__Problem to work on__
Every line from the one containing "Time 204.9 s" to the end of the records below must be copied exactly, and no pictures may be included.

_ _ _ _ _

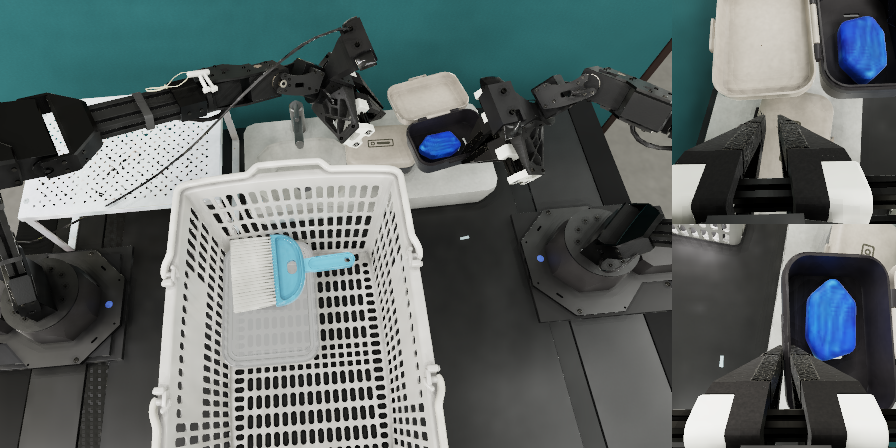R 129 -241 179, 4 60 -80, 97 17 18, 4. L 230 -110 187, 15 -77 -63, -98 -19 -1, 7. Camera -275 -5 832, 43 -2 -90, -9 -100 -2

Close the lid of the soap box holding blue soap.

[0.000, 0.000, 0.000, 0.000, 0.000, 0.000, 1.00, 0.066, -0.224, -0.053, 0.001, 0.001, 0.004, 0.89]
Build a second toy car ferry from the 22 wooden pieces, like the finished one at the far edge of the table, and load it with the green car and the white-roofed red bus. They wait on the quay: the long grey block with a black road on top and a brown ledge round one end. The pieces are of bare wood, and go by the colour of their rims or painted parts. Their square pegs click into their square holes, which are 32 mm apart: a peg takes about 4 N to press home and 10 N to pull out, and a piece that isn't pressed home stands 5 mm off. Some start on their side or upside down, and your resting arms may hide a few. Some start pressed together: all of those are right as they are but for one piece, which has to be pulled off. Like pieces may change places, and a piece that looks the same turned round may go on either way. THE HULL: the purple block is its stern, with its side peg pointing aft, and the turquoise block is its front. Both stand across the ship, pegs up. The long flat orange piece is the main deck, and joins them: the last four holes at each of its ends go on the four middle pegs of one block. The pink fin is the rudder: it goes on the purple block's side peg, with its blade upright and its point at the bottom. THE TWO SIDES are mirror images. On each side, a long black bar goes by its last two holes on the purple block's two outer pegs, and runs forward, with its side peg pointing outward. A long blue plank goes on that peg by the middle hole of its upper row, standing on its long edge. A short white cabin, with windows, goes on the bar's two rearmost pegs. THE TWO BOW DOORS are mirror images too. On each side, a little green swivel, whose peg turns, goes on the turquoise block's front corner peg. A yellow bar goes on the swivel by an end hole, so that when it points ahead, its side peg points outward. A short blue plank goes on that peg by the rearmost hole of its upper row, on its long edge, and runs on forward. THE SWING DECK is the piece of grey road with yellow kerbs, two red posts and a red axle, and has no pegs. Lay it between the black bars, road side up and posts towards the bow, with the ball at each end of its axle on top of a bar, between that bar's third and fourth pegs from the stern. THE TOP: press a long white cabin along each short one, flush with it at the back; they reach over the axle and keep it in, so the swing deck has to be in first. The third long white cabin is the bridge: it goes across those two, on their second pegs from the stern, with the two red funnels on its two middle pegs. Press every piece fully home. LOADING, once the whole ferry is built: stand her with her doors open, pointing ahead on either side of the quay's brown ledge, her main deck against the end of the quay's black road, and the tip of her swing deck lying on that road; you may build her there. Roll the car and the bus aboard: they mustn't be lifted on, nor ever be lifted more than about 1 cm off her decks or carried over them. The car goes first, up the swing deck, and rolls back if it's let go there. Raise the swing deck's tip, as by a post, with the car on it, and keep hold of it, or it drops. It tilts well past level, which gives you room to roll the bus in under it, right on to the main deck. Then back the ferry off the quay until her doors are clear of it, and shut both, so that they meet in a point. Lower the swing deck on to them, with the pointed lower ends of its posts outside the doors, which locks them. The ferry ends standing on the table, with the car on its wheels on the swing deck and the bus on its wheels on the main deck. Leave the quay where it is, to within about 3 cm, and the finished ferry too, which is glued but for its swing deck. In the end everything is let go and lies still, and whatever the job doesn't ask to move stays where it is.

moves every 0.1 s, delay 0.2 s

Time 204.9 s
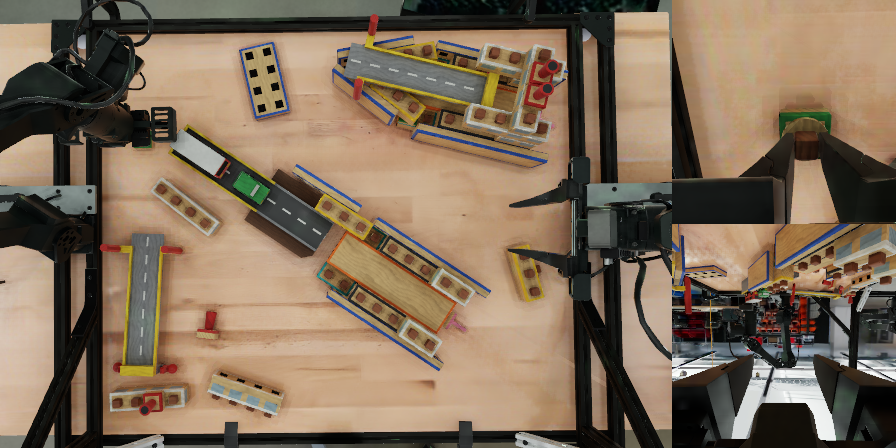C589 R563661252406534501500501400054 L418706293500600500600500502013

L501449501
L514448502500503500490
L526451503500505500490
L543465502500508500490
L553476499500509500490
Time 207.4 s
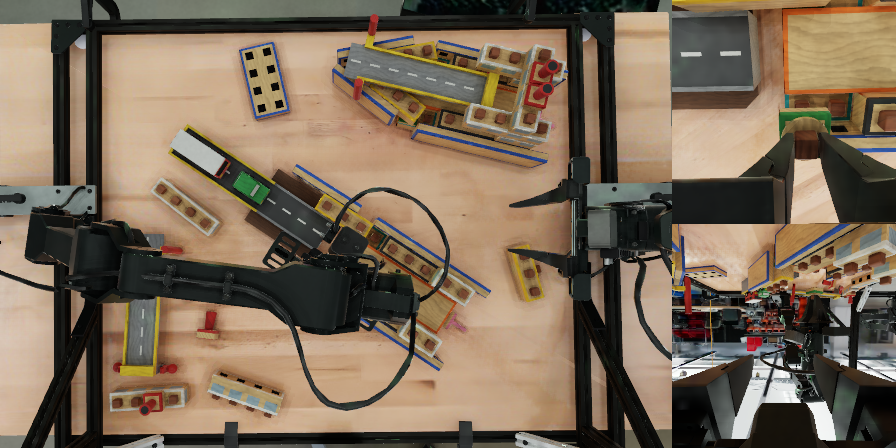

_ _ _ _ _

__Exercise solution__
Time 204.9 s
C589 R563661252406534501500501400054 L418706293500600500600500502013

L501449501
L514448502500503500490
L526451503500505500490
L543465502500508500490
L553476499500509500490
Time 207.4 s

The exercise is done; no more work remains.